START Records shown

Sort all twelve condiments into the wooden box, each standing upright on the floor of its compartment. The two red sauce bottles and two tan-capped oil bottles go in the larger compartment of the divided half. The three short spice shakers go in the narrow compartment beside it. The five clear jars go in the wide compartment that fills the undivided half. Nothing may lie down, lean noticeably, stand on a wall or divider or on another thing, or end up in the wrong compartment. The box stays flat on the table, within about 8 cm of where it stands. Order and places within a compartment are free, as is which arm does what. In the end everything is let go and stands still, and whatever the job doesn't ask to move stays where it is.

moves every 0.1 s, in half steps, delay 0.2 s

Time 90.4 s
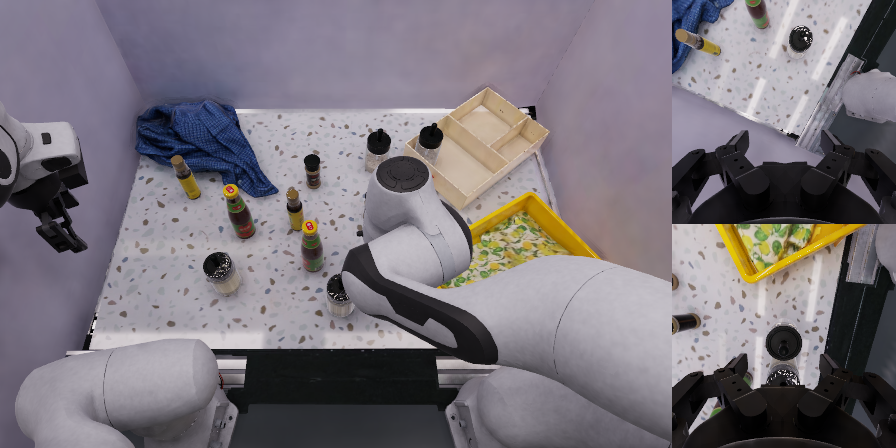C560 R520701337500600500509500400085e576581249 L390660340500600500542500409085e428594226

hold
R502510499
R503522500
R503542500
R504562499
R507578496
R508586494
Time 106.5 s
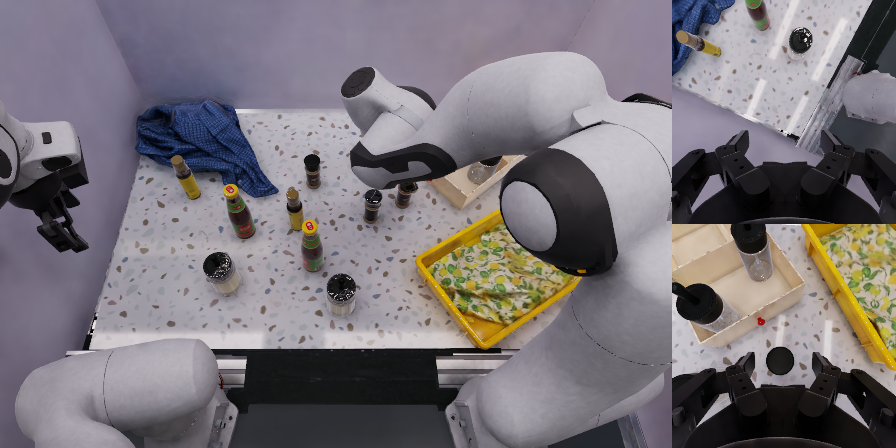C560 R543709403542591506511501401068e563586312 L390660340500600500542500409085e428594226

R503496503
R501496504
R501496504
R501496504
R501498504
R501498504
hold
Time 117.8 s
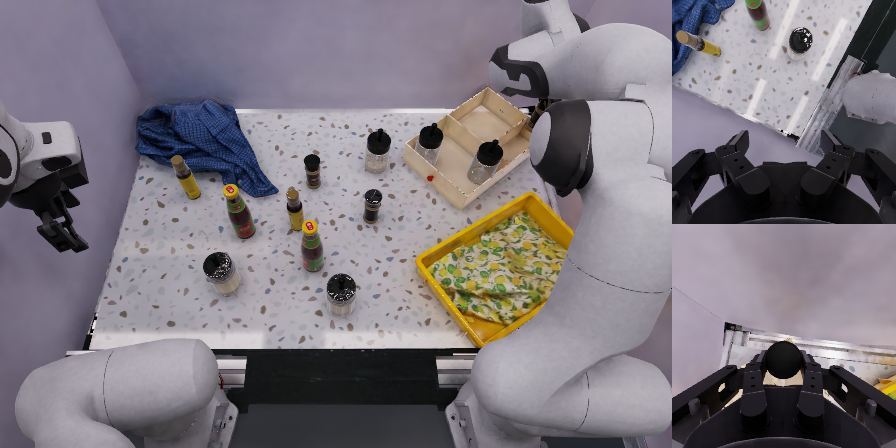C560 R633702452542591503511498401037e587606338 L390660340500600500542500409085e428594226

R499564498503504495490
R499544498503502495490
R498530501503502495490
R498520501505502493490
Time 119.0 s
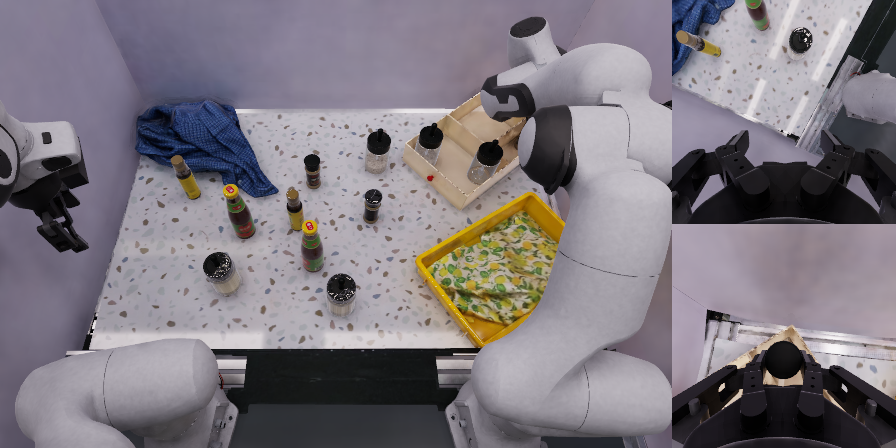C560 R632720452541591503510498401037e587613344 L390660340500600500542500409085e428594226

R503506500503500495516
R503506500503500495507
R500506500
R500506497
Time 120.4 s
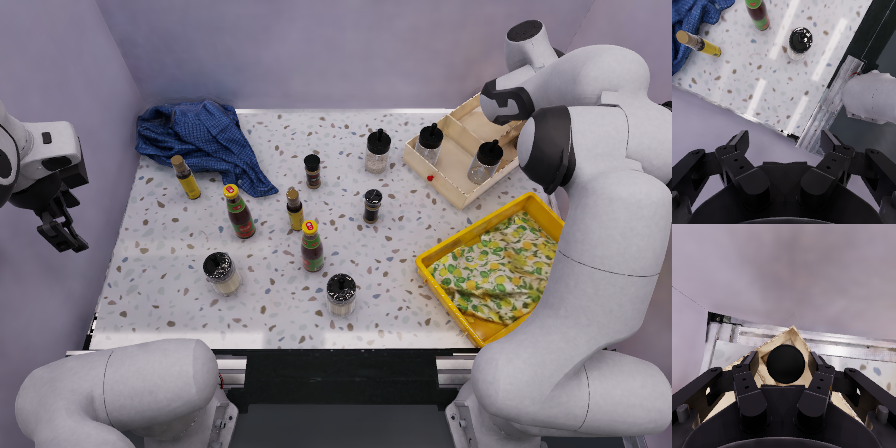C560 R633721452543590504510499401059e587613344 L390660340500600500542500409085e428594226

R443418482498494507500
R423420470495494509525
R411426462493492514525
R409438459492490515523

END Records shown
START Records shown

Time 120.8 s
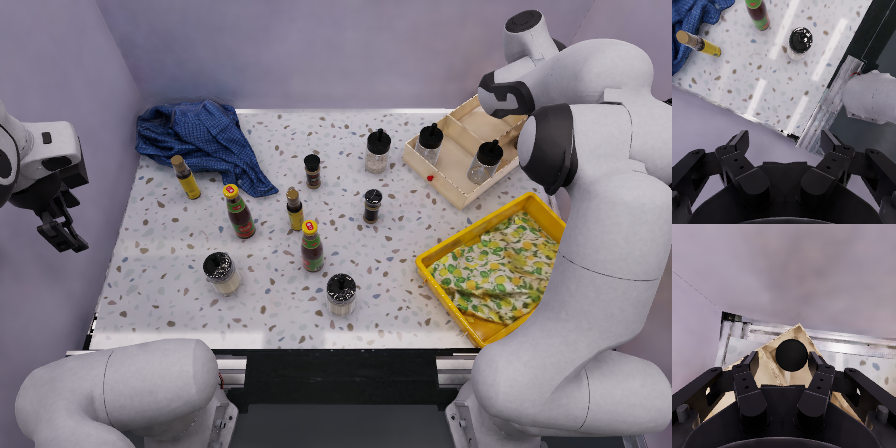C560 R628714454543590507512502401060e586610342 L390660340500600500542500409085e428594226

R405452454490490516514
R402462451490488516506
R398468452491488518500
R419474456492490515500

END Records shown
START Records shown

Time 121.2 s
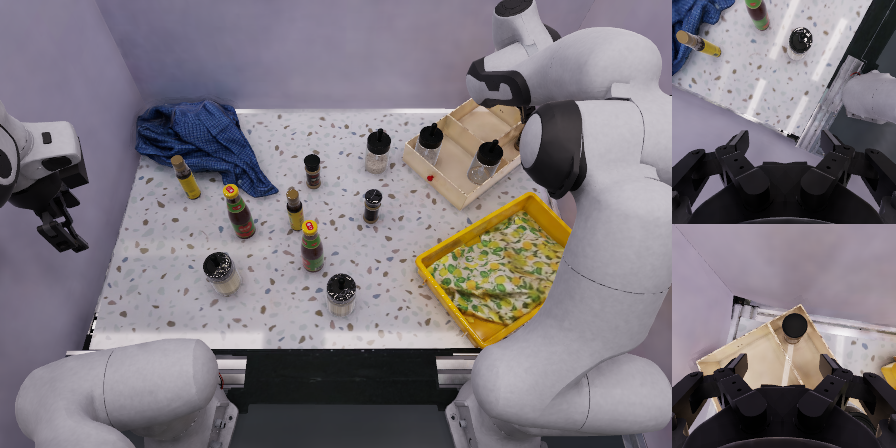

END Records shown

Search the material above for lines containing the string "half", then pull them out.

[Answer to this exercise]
Sort all twelve condiments into the wooden box, each standing upright on the floor of its compartment. The two red sauce bottles and two tan-capped oil bottles go in the larger compartment of the divided half. The three short spice shakers go in the narrow compartment beside it. The five clear jars go in the wide compartment that fills the undivided half. Nothing may lie down, lean noticeably, stand on a wall or divider or on another thing, or end up in the wrong compartment. The box stays flat on the table, within about 8 cm of where it stands. Order and places within a compartment are free, as is which arm does what. In the end everything is let go and stands still, and whatever the job doesn't ask to move stays where it is.
moves every 0.1 s, in half steps, delay 0.2 s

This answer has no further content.